We aim to find a solution \({\varvec{x}}\in {\mathbb {C}}^n\) to a system of quadratic equations of the form \(b_i=|{\varvec{a}}_i^*{\varvec{x}}|^2\), \(i=1,2,\ldots ,m\), e.g., the well-known NP-hard phase retrieval problem. As opposed to recently proposed state-of-the-art nonconvex methods, we revert to the semidefinite relaxation (SDR) PhaseLift convex formulation and propose a successive and incremental nonconvex optimization algorithm, termed as IncrePR, to indirectly minimize the resulting convex problem on the cone of positive semidefinite matrices.
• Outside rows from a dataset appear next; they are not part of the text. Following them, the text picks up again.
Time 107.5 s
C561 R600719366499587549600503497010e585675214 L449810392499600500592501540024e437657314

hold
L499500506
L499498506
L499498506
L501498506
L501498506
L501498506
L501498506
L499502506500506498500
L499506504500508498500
Our proposed method overcomes the excessive computational cost of typical SDP solvers as well as the need of a good initialization for typical nonconvex methods. For Gaussian measurements, which is usually needed for provable convergence of nonconvex methods, restart-IncrePR solving three consecutive PhaseLift problems outperforms state-of-the-art nonconvex gradient flow based solvers with a sharper phase transition of perfect recovery and typical convex solvers in terms of computational cost and storage. For more challenging structured (non-Gaussian) measurements often occurred in real applications, such as transmission matrix and oversampling Fourier transform, IncrePR with several consecutive repeats can be used to find a good initial guess. With further refinement by local nonconvex solvers, one can achieve a better solution than that obtained by applying nonconvex gradient flow based solvers directly when the number of measurements is relatively small. Extensive numerical tests are performed to demonstrate the effectiveness of the proposed method.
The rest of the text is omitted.